How You Can Help Woodcock Hunting

by Philip Bourjaily

In response to the alarming drop in woodcock numbers over the last 20 years, the U.S. Fish and Wildlife Service announced the North American Woodcock Management Plan in 1990. The Plan aims to coordinate federal, state, and private efforts to stabilize woodcock populations through land acquisition, habitat improvement, landowner education, and research.

Biologists believe habitat degradation in the northeastern breeding grounds is a leading cause of the bird's decline. For years, abandoned farmsteads in the Northeast provided the open areas and second growth woodcock need; a boom in numbers followed. Now those coverts are maturing into hardwood timbers unsuitable for woodcock, and populations are suffering. Meanwhile, little is known about the requirements of woodcock on their wintering grounds, more and more of which are being converted from bottomland timber to agriculture.

Sportsmen can help the Woodcock Plan meet its goals. "If you live in the South," says Ashley Straw, US Fish and Wildlife Service Woodcock Specialist "we need you in the wing survey. If you live in the North, read our book."

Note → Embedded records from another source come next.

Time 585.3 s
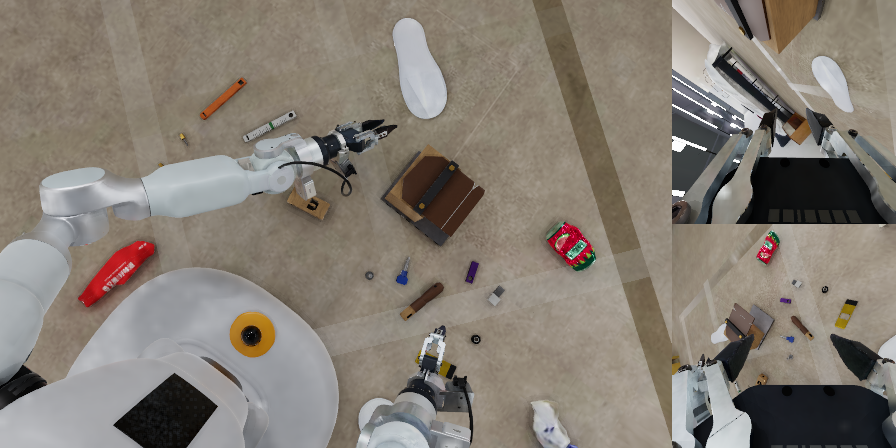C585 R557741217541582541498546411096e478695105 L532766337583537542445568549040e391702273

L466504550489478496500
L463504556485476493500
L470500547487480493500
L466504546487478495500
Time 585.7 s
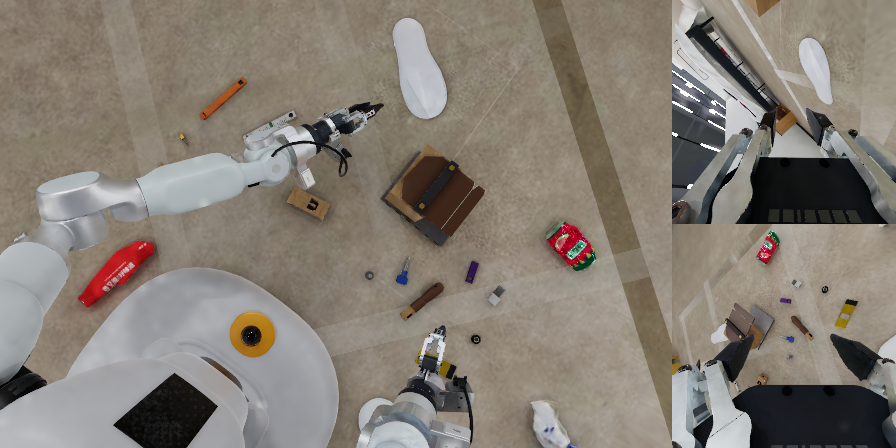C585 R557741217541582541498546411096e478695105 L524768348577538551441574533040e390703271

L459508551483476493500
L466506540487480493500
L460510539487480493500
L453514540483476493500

Hunters participating in the wing survey send wings from birds they kill to FWS biologists. The resulting data provides important clues about brood success and hunting mortality. As managers try to gain a clearer understanding of woodcock on the wintering grounds, wing survey data provided by hunters in those areas becomes vital. At this time, however, only a very few hunters outside the Northeast and upper Midwest participate in the wing survey.

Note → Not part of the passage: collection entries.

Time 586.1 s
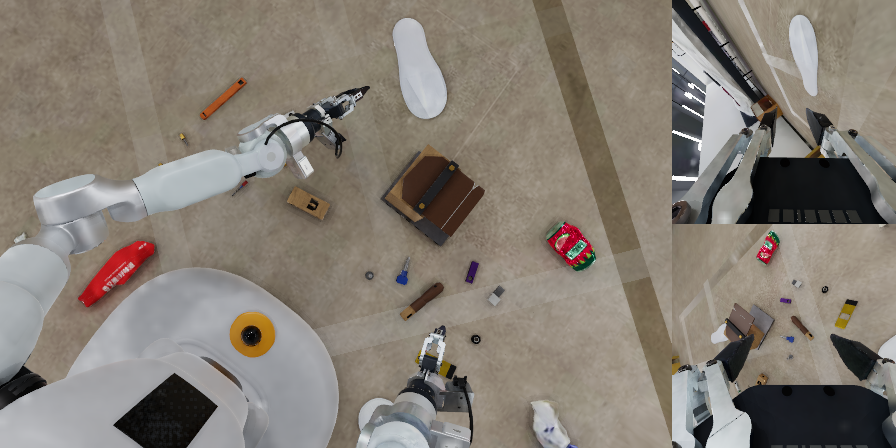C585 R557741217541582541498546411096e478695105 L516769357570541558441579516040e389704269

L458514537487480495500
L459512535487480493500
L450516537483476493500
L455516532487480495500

The book Straw refers to is A Landowner's Guide to Woodcock Habitat Management in the Northeast. This free publication shows landowners how to manage their property by using selective timber harvests to insure that a wide range of age classes of trees exists in their woodlots. "Sustained yield practices will help us break out of the boom and bust cycle we're caught in now," says Straw. Because much of the best woodcock habitat in the Northeast is privately owned, Straw believes the cooperation of private landowners is critical.